Cyber ranges allow the testing and integration of many kinds of technologies. ‘Digital twins’ is a specific approach that is useful for testing and validating the behavior of a network or cyber system in a safe and controlled environment. Some particularly meaningful use cases for digital twin arrangements include testing operational technologies in industry 4.0 solutions, space environments, military applications, or smart cities.
It is easy to overspend on many technologies, and cybersecurity is no exception. “Throwing money at the problem” is rarely the best solution. Cyber range technology, and the digital twins approach in particular, allows organizations to test their cybersecurity arrangements in a small scale yet robustly, to identify potential vulnerabilities and shortcomings without necessarily duplicating a full-scale IT system merely for testing purposes.
What is a digital twin, and how has the concept evolved?

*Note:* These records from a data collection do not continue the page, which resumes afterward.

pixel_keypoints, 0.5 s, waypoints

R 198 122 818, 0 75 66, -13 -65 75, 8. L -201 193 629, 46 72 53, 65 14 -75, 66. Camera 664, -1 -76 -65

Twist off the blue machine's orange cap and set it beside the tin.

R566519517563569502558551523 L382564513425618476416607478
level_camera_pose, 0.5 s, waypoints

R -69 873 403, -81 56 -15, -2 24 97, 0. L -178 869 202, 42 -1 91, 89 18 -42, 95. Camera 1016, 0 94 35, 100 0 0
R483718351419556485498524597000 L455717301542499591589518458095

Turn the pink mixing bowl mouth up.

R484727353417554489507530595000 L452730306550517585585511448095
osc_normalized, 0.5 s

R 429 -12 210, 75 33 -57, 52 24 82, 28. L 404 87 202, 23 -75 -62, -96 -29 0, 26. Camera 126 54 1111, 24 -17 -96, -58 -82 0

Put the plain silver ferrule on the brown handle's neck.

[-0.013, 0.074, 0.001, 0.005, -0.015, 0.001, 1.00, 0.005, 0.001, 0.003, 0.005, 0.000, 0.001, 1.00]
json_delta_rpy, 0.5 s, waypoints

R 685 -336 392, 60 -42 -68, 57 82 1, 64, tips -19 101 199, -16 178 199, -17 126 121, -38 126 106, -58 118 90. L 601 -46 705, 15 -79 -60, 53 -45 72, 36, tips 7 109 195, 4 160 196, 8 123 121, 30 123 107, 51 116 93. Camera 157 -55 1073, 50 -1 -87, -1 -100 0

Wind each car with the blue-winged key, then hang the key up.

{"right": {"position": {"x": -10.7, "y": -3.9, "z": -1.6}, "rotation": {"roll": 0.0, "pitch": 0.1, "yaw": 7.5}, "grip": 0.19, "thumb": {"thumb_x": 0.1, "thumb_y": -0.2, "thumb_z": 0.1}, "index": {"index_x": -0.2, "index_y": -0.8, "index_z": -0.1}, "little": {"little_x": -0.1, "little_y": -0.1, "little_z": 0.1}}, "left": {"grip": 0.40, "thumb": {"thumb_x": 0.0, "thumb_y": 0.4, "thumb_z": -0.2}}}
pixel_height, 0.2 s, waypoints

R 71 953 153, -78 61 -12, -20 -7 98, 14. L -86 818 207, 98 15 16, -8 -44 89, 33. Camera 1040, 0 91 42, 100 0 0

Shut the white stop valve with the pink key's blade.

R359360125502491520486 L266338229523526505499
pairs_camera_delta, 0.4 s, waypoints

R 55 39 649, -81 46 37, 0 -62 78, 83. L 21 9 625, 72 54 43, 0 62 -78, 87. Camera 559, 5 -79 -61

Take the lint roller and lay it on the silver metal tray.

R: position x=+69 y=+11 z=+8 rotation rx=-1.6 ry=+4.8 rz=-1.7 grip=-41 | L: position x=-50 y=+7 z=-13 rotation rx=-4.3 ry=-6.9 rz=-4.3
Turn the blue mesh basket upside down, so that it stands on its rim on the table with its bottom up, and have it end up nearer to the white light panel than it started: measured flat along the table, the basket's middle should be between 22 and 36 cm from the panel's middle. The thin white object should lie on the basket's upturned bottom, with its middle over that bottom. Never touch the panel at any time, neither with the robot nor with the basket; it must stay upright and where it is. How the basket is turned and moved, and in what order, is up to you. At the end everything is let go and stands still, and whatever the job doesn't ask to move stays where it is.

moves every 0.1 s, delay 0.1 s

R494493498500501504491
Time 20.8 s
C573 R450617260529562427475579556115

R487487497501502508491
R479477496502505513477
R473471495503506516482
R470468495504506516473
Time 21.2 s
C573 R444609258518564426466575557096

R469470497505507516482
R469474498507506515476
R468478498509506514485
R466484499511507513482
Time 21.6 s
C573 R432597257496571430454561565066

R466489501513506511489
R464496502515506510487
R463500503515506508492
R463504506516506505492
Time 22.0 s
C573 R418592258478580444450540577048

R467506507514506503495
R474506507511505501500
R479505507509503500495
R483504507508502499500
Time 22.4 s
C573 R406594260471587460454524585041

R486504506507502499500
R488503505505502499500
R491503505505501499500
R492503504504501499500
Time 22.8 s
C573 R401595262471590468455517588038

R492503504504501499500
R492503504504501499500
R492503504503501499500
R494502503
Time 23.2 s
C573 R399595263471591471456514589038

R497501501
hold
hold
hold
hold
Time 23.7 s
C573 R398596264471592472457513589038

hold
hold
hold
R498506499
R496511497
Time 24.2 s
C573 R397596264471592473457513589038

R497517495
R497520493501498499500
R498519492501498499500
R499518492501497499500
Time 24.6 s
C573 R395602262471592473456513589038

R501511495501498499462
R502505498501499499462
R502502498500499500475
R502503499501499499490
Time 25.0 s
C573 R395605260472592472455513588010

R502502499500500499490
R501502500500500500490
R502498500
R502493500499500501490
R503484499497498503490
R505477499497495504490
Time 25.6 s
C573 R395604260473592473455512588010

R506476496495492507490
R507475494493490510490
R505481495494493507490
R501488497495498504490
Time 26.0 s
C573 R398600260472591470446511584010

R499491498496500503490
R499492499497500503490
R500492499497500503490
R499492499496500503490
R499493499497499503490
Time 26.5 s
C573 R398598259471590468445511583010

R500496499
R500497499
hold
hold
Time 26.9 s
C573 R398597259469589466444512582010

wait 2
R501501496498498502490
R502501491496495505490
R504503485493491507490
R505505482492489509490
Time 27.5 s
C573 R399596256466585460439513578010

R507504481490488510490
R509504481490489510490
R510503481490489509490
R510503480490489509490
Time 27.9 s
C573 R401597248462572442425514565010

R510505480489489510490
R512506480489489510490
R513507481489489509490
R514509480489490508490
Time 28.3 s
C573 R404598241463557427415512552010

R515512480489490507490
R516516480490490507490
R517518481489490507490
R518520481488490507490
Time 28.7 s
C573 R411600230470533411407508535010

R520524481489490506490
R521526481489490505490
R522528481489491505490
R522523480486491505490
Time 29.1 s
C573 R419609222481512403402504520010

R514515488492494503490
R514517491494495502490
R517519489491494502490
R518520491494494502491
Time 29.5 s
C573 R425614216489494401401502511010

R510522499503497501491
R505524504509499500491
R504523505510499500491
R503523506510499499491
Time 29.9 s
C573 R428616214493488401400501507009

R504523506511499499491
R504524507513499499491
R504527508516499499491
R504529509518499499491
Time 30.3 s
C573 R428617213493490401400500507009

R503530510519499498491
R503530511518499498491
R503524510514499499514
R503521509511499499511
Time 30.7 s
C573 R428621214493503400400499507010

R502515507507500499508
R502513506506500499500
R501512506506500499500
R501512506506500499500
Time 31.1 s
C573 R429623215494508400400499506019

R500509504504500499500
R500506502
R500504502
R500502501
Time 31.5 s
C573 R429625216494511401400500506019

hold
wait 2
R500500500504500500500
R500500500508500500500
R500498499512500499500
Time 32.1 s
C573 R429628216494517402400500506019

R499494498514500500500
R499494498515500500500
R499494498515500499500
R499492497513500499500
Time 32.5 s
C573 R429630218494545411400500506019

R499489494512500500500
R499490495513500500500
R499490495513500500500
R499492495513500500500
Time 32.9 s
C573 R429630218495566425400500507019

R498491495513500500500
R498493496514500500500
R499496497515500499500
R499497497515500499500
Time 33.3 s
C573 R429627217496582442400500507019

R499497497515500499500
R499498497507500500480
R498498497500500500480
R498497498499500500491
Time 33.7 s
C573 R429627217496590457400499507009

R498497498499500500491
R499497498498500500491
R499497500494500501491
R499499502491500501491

A digital twin, traditionally defined, is a virtual representation of a physical object or system that is created by using data and simulation models to replicate the real-world characteristics and behavior of the object. Digital twins are used to monitor, analyze, and optimize the performance of the physical counterpart in real-time.
For instance, IBM exemplifies the use case of a digital twin as :”The object being studied — for example, a wind turbine — is outfitted with various sensors related to vital areas of functionality. These sensors produce data about different aspects of the physical object’s performance, such as energy output, temperature, weather conditions and more. This data is then relayed to a processing system and applied to the digital copy.”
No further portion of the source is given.